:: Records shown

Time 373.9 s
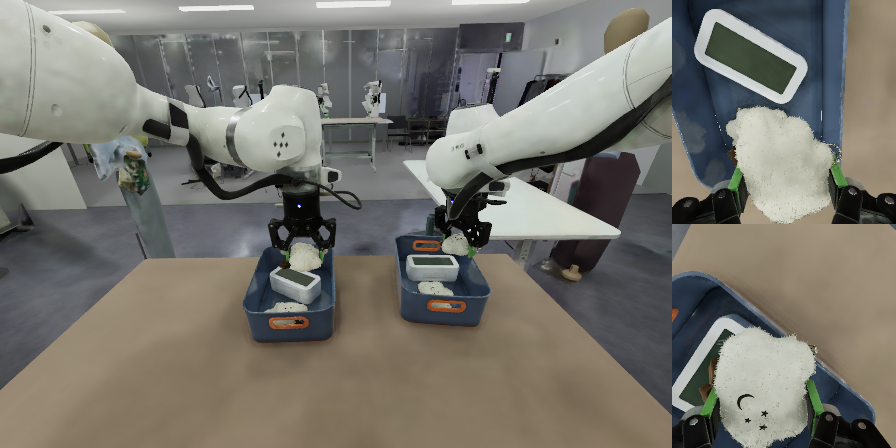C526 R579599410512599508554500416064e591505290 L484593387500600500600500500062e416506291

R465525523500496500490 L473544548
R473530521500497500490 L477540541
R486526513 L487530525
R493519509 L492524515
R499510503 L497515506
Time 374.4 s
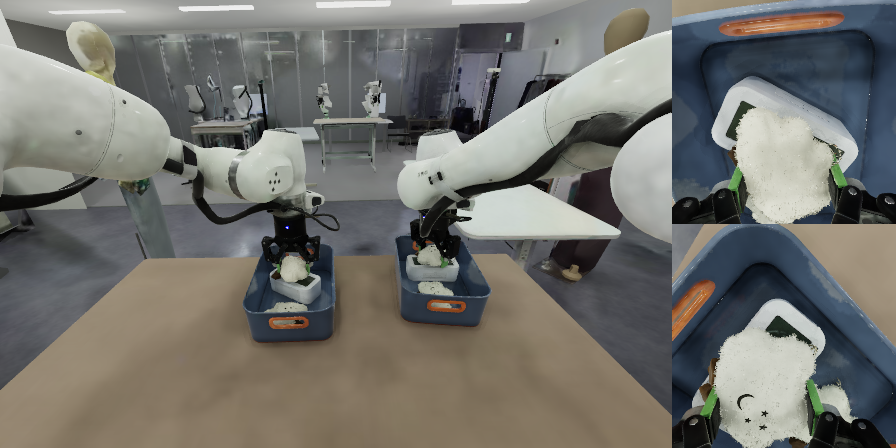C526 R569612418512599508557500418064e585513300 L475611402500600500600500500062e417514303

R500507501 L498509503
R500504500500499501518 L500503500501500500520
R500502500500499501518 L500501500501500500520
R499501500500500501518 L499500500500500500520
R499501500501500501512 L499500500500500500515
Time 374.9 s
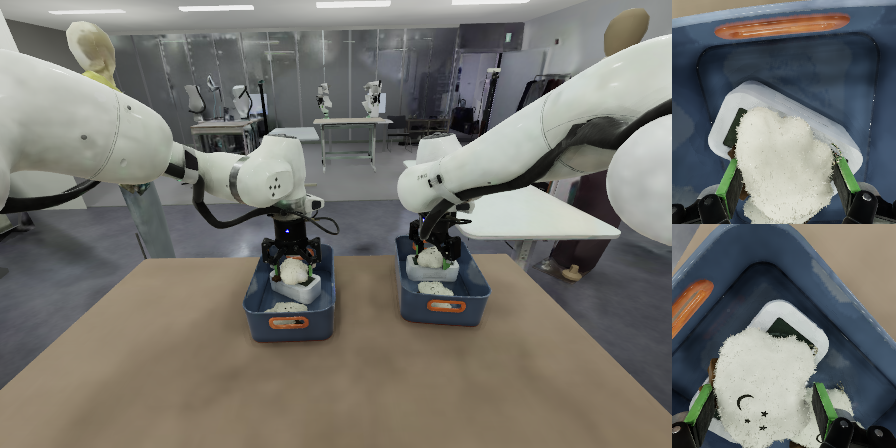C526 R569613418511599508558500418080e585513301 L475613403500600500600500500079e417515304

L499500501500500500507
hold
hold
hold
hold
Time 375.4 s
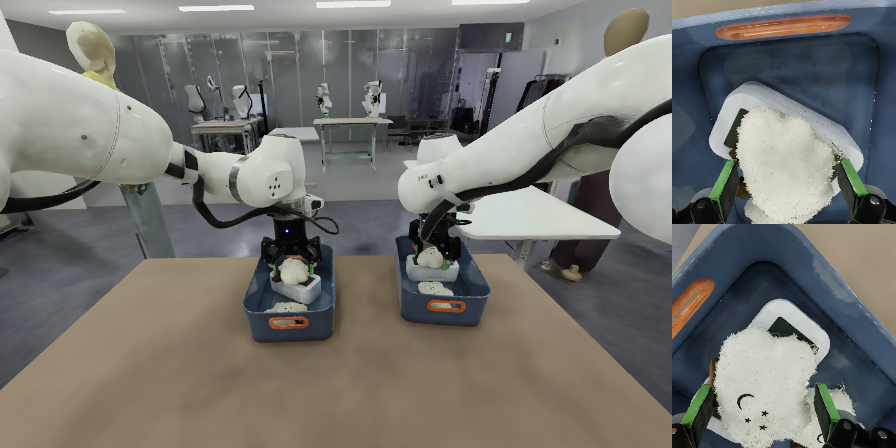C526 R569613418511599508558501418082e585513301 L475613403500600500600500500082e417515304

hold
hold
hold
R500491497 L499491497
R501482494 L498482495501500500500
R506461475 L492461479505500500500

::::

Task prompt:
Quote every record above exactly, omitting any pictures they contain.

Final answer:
Time 373.9 s
C526 R579599410512599508554500416064e591505290 L484593387500600500600500500062e416506291

R465525523500496500490 L473544548
R473530521500497500490 L477540541
R486526513 L487530525
R493519509 L492524515
R499510503 L497515506
Time 374.4 s
C526 R569612418512599508557500418064e585513300 L475611402500600500600500500062e417514303

R500507501 L498509503
R500504500500499501518 L500503500501500500520
R500502500500499501518 L500501500501500500520
R499501500500500501518 L499500500500500500520
R499501500501500501512 L499500500500500500515
Time 374.9 s
C526 R569613418511599508558500418080e585513301 L475613403500600500600500500079e417515304

L499500501500500500507
hold
hold
hold
hold
Time 375.4 s
C526 R569613418511599508558501418082e585513301 L475613403500600500600500500082e417515304

hold
hold
hold
R500491497 L499491497
R501482494 L498482495501500500500
R506461475 L492461479505500500500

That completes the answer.